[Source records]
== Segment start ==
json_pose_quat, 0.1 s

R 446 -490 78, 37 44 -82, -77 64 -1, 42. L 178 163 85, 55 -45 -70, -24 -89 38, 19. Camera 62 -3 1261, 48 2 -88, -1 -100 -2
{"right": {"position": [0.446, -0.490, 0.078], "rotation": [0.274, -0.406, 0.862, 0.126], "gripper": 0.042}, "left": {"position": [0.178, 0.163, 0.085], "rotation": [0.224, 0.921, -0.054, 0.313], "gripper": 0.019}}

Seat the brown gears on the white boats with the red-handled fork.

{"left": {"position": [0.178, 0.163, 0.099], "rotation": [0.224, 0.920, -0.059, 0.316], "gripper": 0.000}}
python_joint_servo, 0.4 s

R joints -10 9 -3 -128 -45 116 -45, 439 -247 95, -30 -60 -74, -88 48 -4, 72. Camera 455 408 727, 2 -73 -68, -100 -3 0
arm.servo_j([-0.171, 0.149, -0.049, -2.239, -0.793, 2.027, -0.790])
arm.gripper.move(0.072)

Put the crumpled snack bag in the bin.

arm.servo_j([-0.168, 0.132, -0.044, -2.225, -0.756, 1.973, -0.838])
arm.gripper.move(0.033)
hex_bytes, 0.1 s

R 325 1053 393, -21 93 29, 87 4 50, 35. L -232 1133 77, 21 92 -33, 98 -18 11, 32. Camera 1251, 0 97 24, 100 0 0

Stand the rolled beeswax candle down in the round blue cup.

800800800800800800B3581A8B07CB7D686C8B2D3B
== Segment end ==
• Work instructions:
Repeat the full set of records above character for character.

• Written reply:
json_pose_quat, 0.1 s

R 446 -490 78, 37 44 -82, -77 64 -1, 42. L 178 163 85, 55 -45 -70, -24 -89 38, 19. Camera 62 -3 1261, 48 2 -88, -1 -100 -2
{"right": {"position": [0.446, -0.490, 0.078], "rotation": [0.274, -0.406, 0.862, 0.126], "gripper": 0.042}, "left": {"position": [0.178, 0.163, 0.085], "rotation": [0.224, 0.921, -0.054, 0.313], "gripper": 0.019}}

Seat the brown gears on the white boats with the red-handled fork.

{"left": {"position": [0.178, 0.163, 0.099], "rotation": [0.224, 0.920, -0.059, 0.316], "gripper": 0.000}}
python_joint_servo, 0.4 s

R joints -10 9 -3 -128 -45 116 -45, 439 -247 95, -30 -60 -74, -88 48 -4, 72. Camera 455 408 727, 2 -73 -68, -100 -3 0
arm.servo_j([-0.171, 0.149, -0.049, -2.239, -0.793, 2.027, -0.790])
arm.gripper.move(0.072)

Put the crumpled snack bag in the bin.

arm.servo_j([-0.168, 0.132, -0.044, -2.225, -0.756, 1.973, -0.838])
arm.gripper.move(0.033)
hex_bytes, 0.1 s

R 325 1053 393, -21 93 29, 87 4 50, 35. L -232 1133 77, 21 92 -33, 98 -18 11, 32. Camera 1251, 0 97 24, 100 0 0

Stand the rolled beeswax candle down in the round blue cup.

800800800800800800B3581A8B07CB7D686C8B2D3B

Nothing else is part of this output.